Per non fare un torto alla funzionaria, appuntai nuovamente la formula sul mio taccuino fingendo un grande interesse.
«Ora me ne devo andare», annunciai. «Credo che ci sia un treno...».
«Pensavo volesse vedere quello che è stato trovato qui».
«Non è la formula?».
Meret scoppiò in una breve e secca risata e poi aggiunse:
«Quello sta lì dalla morte di Einstein. Mi riferivo al quadro. Guardi bene, non vede nulla di strano?».
Mi indicò un piccolo dipinto appeso tra due librerie. Mostrava un vecchio transatlantico – forse lo stesso in cui il fisico aveva viaggiato fin lì – che solcava un mare infuriato. Cercai nella parte in basso a destra la firma dell’artista, nel caso fosse quella di Einstein, ma non trovai nulla.
Lo feci notare a Meret, che rispose:
«Ci sono molti quadri senza firma, soprattutto quando la loro funzione è puramente decorativa. Ma questo ha qualcosa di particolare. Lo guardi bene...».
Intrigato, mi avvicinai al dipinto. Non c’era niente di strano sulla nave, né in mare né in cielo. Nell’indietreggiare di qualche passo per vederlo nell’insieme, notai una leggera inclinazione verso destra della linea dell’acqua, come se l’artista avesse piegato leggermente la testa mentre dipingeva l’imbarcazione.
Senza chiedere il permesso alla funzionaria, alzai la parte sinistra del quadro di qualche millimetro fino a che la linea del mare non si trovò in orizzontale con il mio sguardo. Proprio allora, dal retro, cadde qualcosa.
«Fu così che lo scoprimmo», disse orgogliosa, mentre si chinava a raccogliere una busta dal formato insolitamente piccolo. «Il signor Albert ideò un’intercapedine dietro la cornice che fa cadere il suo contenuto solamente quando lo si inclina così come ha fatto lei ora. Ingegnoso, non le sembra?».

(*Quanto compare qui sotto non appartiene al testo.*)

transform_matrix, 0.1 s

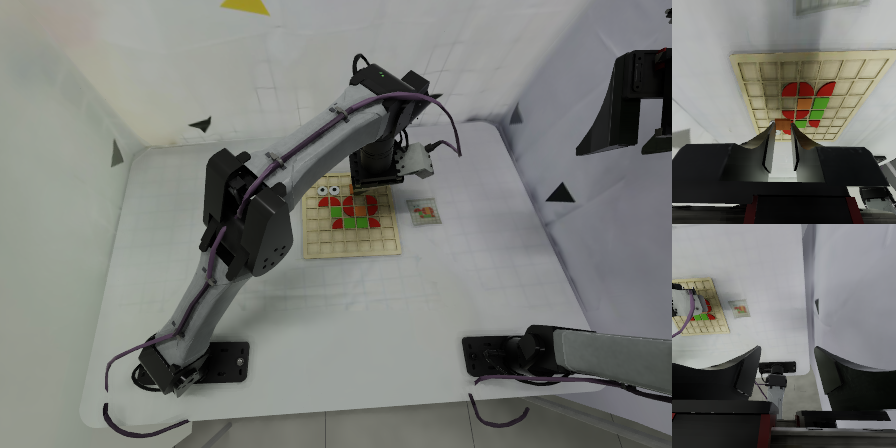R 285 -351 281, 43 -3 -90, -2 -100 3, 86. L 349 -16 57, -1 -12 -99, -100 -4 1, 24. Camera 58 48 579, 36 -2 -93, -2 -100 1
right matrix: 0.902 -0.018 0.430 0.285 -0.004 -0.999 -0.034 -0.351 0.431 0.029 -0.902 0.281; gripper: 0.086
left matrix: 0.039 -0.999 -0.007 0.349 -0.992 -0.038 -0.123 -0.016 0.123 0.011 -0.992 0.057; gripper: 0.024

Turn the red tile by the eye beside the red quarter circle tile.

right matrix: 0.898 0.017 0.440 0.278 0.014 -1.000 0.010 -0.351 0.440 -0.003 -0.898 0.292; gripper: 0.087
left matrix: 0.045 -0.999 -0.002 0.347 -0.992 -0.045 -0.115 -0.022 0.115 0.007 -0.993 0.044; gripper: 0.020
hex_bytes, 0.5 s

La donna mi porse delicatamente la bustina, che mi ricordò quelle che si utilizzavano, anni addietro, per i santini della prima comunione.
«Solamente io e il direttore del centro siamo a conoscenza di questo piccolo segreto. Lei sarà la terza persona. Se l’è guadagnato per il fatto di essere venuto da tanto lontano».
Aprii con cautela la busta, che aveva il francobollo timbrato, anche se non riuscii a decifrarne la provenienza. Ne estrassi un foglio di carta velina piegato più volte. Nell’aprirlo, riconobbi la stessa grafia della cartolina di Cadaqués, anche se con un tratto più insicuro e infantile.
Un brivido mi corse lungo la schiena, e le mie mani cominciarono a tremare leggermente mentre leggevo la lettera:
Trinity, 3 gennaio 1955
Caro nonno,
è così grande il deserto e così piccola la mia speranza di rivederti!
Penso molte volte a quello che mi dicesti: c’è una forza più potente della gravità, del magnetismo e della fissione nucleare. La nostra missione come esseri umani è scoprirla e domarla per illuminare il mondo intero.
Se questa forza esiste, dobbiamo liberarla proprio qui, nel luogo più triste della Terra. Per questo resteremo.